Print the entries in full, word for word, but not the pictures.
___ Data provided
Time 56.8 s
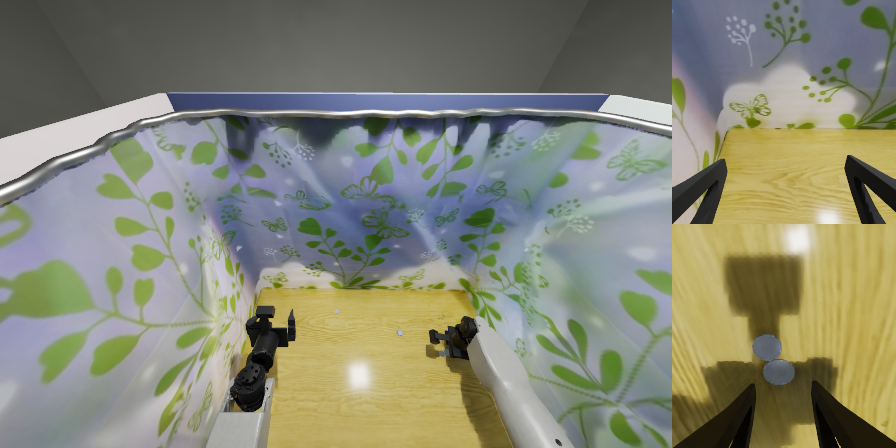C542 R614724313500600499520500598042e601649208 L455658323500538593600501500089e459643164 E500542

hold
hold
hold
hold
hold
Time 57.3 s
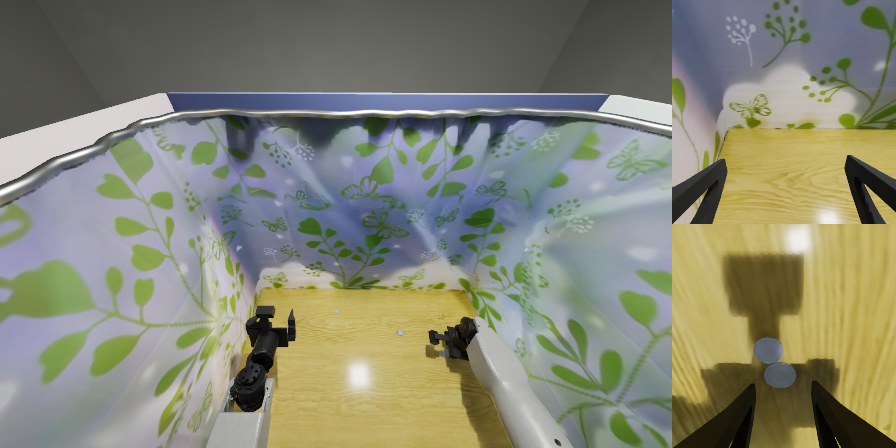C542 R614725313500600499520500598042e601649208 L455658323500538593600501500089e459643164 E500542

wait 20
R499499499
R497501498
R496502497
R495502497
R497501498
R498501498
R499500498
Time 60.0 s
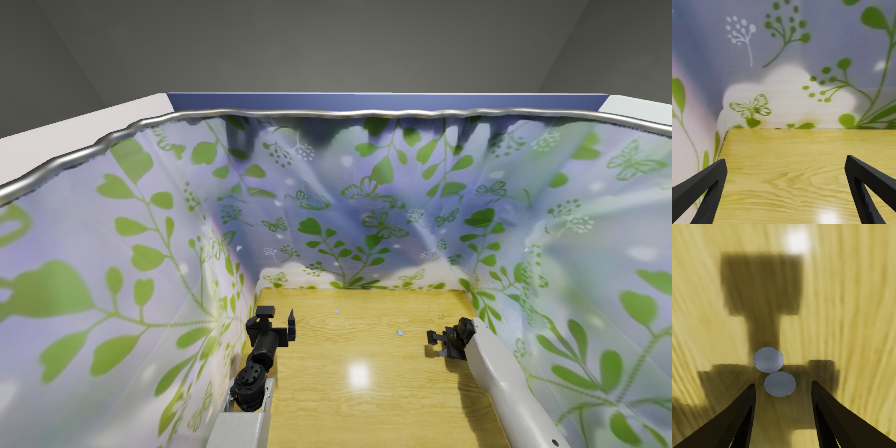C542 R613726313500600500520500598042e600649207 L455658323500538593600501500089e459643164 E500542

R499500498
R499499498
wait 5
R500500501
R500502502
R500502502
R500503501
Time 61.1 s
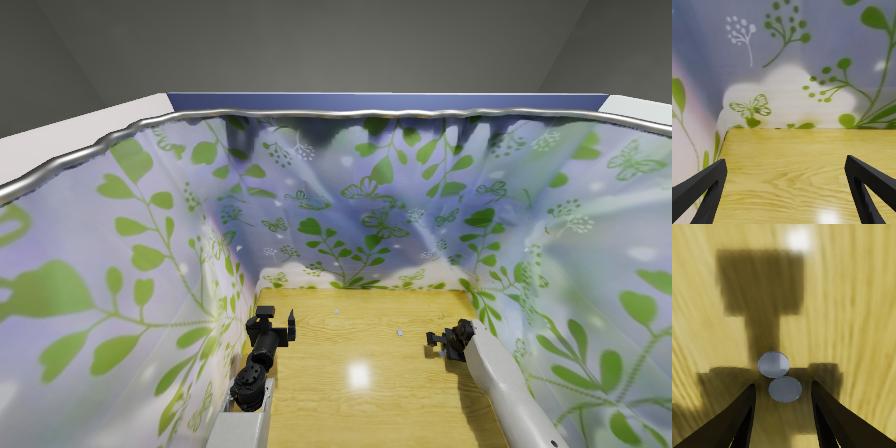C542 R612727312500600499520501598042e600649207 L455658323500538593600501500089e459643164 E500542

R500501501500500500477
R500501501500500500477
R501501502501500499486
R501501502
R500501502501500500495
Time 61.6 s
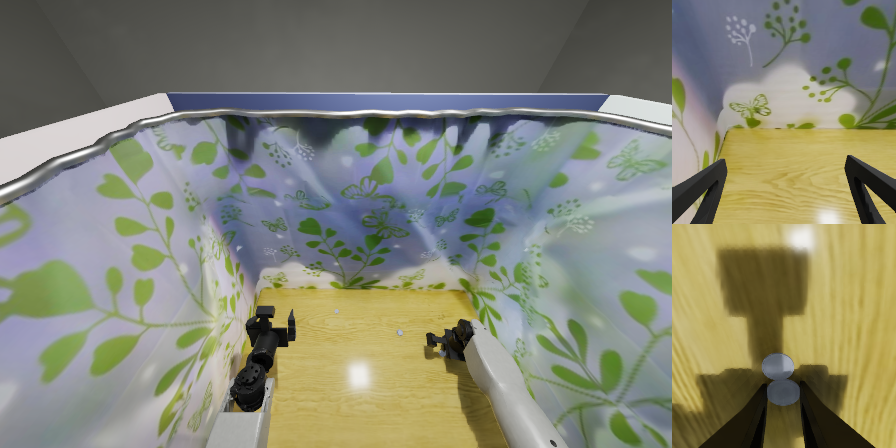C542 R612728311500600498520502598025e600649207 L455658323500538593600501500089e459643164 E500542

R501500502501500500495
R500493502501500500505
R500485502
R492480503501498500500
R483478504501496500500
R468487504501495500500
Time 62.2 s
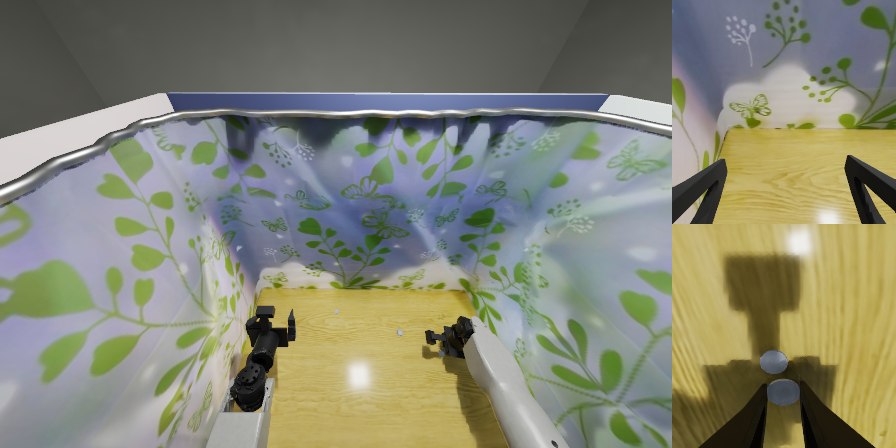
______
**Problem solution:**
Time 56.8 s
C542 R614724313500600499520500598042e601649208 L455658323500538593600501500089e459643164 E500542

hold
hold
hold
hold
hold
Time 57.3 s
C542 R614725313500600499520500598042e601649208 L455658323500538593600501500089e459643164 E500542

wait 20
R499499499
R497501498
R496502497
R495502497
R497501498
R498501498
R499500498
Time 60.0 s
C542 R613726313500600500520500598042e600649207 L455658323500538593600501500089e459643164 E500542

R499500498
R499499498
wait 5
R500500501
R500502502
R500502502
R500503501
Time 61.1 s
C542 R612727312500600499520501598042e600649207 L455658323500538593600501500089e459643164 E500542

R500501501500500500477
R500501501500500500477
R501501502501500499486
R501501502
R500501502501500500495
Time 61.6 s
C542 R612728311500600498520502598025e600649207 L455658323500538593600501500089e459643164 E500542

R501500502501500500495
R500493502501500500505
R500485502
R492480503501498500500
R483478504501496500500
R468487504501495500500
Time 62.2 s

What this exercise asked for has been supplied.